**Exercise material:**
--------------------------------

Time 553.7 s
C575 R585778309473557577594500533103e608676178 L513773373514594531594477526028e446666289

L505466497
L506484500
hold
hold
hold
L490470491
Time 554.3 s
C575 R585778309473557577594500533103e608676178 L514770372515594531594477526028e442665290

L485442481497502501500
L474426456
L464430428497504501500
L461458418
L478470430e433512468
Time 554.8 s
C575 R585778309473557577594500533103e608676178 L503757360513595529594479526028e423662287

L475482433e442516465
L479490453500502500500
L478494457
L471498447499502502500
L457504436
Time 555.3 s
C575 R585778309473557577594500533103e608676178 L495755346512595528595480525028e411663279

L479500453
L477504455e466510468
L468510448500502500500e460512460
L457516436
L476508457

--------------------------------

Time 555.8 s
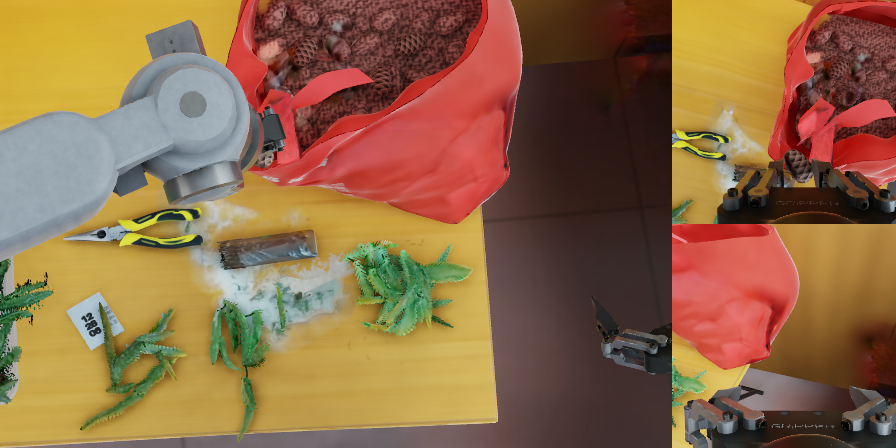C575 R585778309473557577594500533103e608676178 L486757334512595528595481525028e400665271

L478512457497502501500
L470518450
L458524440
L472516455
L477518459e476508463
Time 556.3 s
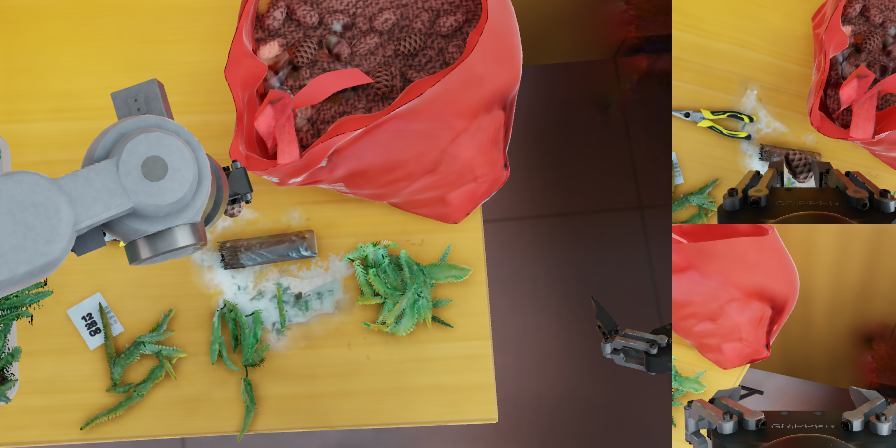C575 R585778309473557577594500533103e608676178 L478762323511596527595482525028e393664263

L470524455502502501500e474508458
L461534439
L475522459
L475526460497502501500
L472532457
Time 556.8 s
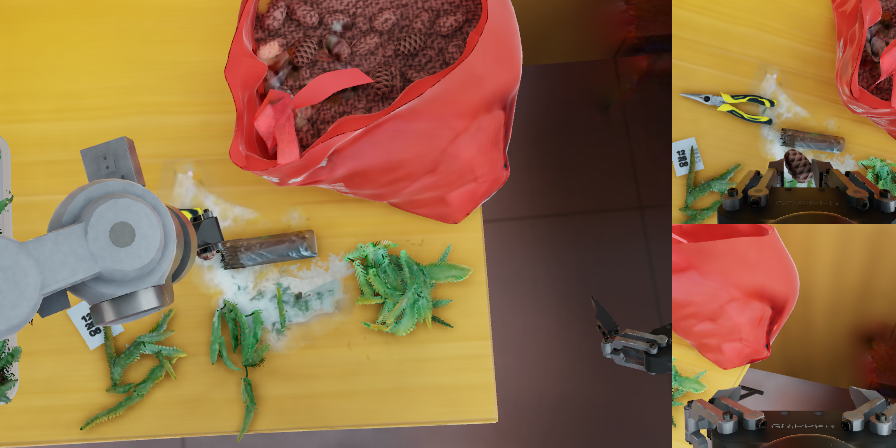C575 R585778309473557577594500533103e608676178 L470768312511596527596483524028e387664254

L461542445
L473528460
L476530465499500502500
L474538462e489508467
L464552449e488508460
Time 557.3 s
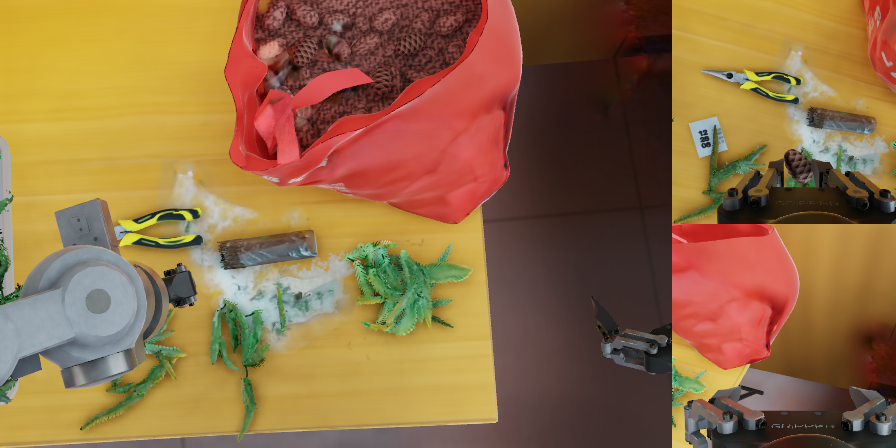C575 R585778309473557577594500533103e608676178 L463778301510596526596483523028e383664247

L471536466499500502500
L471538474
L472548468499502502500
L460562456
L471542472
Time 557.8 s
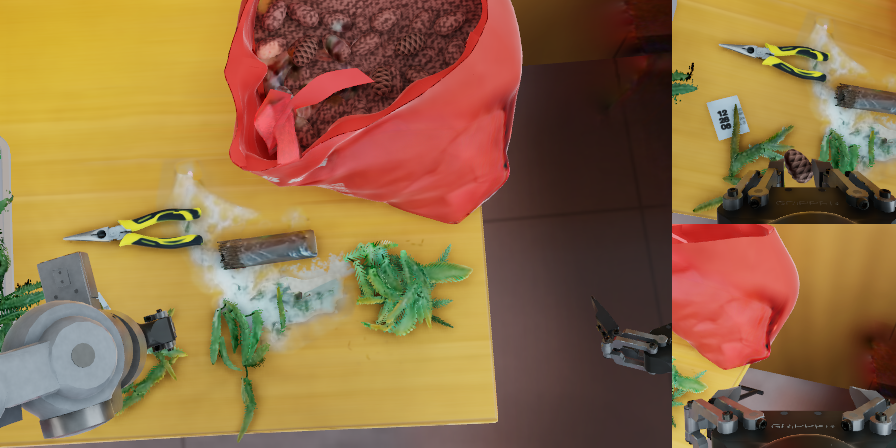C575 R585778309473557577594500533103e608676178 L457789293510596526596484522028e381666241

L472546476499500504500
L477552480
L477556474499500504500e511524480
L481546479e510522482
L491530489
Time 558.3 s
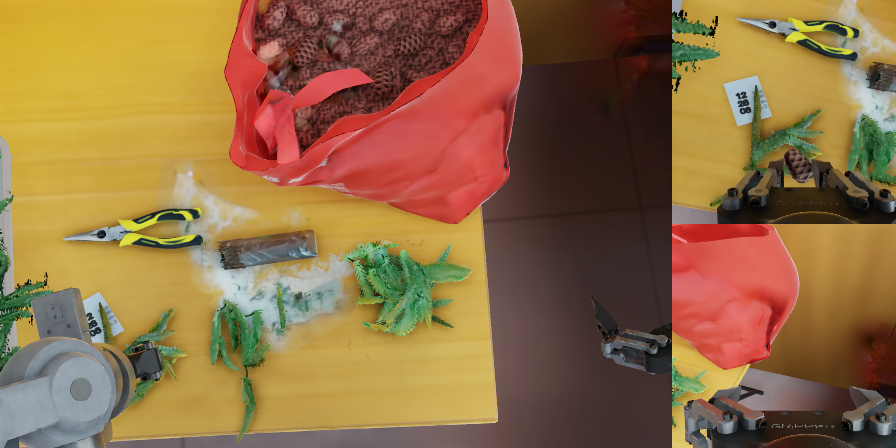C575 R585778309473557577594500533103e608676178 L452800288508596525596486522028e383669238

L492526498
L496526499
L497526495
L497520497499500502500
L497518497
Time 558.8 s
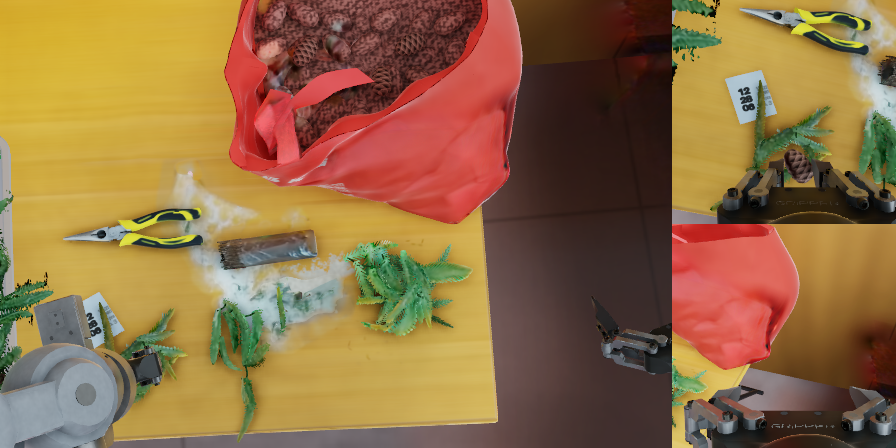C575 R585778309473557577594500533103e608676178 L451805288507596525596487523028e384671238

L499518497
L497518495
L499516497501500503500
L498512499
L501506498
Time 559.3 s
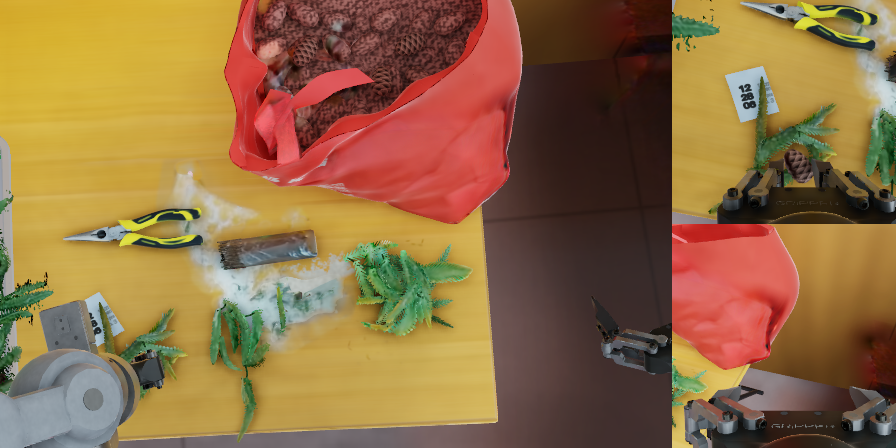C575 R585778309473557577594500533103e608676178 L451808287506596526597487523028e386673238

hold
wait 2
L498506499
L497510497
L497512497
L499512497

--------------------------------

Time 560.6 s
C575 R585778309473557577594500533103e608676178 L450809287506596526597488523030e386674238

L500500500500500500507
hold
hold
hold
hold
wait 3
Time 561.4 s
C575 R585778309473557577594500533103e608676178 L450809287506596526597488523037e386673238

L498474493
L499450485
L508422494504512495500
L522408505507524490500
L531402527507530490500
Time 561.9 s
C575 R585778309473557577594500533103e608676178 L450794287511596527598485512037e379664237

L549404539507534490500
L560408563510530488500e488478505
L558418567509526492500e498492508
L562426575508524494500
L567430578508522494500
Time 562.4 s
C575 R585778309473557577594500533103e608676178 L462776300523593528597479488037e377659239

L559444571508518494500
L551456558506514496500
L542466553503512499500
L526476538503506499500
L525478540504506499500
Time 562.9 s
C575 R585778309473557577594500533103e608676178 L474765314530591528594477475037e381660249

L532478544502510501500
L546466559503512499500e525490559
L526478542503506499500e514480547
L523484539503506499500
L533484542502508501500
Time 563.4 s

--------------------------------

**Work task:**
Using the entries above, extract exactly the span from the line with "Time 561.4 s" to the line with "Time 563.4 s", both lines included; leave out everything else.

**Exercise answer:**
Time 561.4 s
C575 R585778309473557577594500533103e608676178 L450809287506596526597488523037e386673238

L498474493
L499450485
L508422494504512495500
L522408505507524490500
L531402527507530490500
Time 561.9 s
C575 R585778309473557577594500533103e608676178 L450794287511596527598485512037e379664237

L549404539507534490500
L560408563510530488500e488478505
L558418567509526492500e498492508
L562426575508524494500
L567430578508522494500
Time 562.4 s
C575 R585778309473557577594500533103e608676178 L462776300523593528597479488037e377659239

L559444571508518494500
L551456558506514496500
L542466553503512499500
L526476538503506499500
L525478540504506499500
Time 562.9 s
C575 R585778309473557577594500533103e608676178 L474765314530591528594477475037e381660249

L532478544502510501500
L546466559503512499500e525490559
L526478542503506499500e514480547
L523484539503506499500
L533484542502508501500
Time 563.4 s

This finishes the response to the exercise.